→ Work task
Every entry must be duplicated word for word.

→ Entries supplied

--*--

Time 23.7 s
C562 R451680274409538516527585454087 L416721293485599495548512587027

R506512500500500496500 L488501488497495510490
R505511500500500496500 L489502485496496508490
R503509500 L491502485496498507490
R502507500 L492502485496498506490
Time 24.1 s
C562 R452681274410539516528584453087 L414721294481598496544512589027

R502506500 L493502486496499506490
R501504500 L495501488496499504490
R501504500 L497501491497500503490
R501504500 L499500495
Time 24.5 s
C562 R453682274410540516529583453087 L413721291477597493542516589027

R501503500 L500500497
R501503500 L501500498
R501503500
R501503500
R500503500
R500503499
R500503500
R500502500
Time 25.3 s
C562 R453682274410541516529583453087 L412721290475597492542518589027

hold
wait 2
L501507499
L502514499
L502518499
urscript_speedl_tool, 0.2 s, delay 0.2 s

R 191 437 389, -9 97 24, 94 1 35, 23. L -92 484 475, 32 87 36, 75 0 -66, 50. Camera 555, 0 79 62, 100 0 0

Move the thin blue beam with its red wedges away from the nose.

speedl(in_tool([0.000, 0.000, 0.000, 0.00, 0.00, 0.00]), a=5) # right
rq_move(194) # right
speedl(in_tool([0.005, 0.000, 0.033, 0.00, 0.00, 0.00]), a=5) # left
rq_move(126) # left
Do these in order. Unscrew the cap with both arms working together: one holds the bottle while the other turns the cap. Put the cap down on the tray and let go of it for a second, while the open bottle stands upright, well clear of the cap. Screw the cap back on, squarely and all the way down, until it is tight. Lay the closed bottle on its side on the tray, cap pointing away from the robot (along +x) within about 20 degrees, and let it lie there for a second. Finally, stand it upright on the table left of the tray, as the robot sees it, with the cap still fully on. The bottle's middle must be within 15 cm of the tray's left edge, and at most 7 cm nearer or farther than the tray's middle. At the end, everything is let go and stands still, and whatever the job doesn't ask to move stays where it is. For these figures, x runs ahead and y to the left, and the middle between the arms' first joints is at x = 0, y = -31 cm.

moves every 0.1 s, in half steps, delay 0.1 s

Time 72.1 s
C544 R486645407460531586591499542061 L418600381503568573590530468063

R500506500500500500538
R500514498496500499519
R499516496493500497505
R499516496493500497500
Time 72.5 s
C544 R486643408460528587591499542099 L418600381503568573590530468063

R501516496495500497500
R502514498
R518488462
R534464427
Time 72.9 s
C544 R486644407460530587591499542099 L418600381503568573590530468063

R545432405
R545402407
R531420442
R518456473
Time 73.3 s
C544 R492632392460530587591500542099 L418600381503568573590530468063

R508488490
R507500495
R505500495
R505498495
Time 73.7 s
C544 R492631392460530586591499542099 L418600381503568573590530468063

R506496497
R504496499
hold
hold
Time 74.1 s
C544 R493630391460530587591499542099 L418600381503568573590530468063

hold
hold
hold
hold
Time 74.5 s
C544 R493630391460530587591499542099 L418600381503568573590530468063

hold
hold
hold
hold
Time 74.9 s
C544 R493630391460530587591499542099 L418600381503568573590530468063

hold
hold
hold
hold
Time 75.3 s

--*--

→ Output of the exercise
Time 23.7 s
C562 R451680274409538516527585454087 L416721293485599495548512587027

R506512500500500496500 L488501488497495510490
R505511500500500496500 L489502485496496508490
R503509500 L491502485496498507490
R502507500 L492502485496498506490
Time 24.1 s
C562 R452681274410539516528584453087 L414721294481598496544512589027

R502506500 L493502486496499506490
R501504500 L495501488496499504490
R501504500 L497501491497500503490
R501504500 L499500495
Time 24.5 s
C562 R453682274410540516529583453087 L413721291477597493542516589027

R501503500 L500500497
R501503500 L501500498
R501503500
R501503500
R500503500
R500503499
R500503500
R500502500
Time 25.3 s
C562 R453682274410541516529583453087 L412721290475597492542518589027

hold
wait 2
L501507499
L502514499
L502518499
urscript_speedl_tool, 0.2 s, delay 0.2 s

R 191 437 389, -9 97 24, 94 1 35, 23. L -92 484 475, 32 87 36, 75 0 -66, 50. Camera 555, 0 79 62, 100 0 0

Move the thin blue beam with its red wedges away from the nose.

speedl(in_tool([0.000, 0.000, 0.000, 0.00, 0.00, 0.00]), a=5) # right
rq_move(194) # right
speedl(in_tool([0.005, 0.000, 0.033, 0.00, 0.00, 0.00]), a=5) # left
rq_move(126) # left
Do these in order. Unscrew the cap with both arms working together: one holds the bottle while the other turns the cap. Put the cap down on the tray and let go of it for a second, while the open bottle stands upright, well clear of the cap. Screw the cap back on, squarely and all the way down, until it is tight. Lay the closed bottle on its side on the tray, cap pointing away from the robot (along +x) within about 20 degrees, and let it lie there for a second. Finally, stand it upright on the table left of the tray, as the robot sees it, with the cap still fully on. The bottle's middle must be within 15 cm of the tray's left edge, and at most 7 cm nearer or farther than the tray's middle. At the end, everything is let go and stands still, and whatever the job doesn't ask to move stays where it is. For these figures, x runs ahead and y to the left, and the middle between the arms' first joints is at x = 0, y = -31 cm.

moves every 0.1 s, in half steps, delay 0.1 s

Time 72.1 s
C544 R486645407460531586591499542061 L418600381503568573590530468063

R500506500500500500538
R500514498496500499519
R499516496493500497505
R499516496493500497500
Time 72.5 s
C544 R486643408460528587591499542099 L418600381503568573590530468063

R501516496495500497500
R502514498
R518488462
R534464427
Time 72.9 s
C544 R486644407460530587591499542099 L418600381503568573590530468063

R545432405
R545402407
R531420442
R518456473
Time 73.3 s
C544 R492632392460530587591500542099 L418600381503568573590530468063

R508488490
R507500495
R505500495
R505498495
Time 73.7 s
C544 R492631392460530586591499542099 L418600381503568573590530468063

R506496497
R504496499
hold
hold
Time 74.1 s
C544 R493630391460530587591499542099 L418600381503568573590530468063

hold
hold
hold
hold
Time 74.5 s
C544 R493630391460530587591499542099 L418600381503568573590530468063

hold
hold
hold
hold
Time 74.9 s
C544 R493630391460530587591499542099 L418600381503568573590530468063

hold
hold
hold
hold
Time 75.3 s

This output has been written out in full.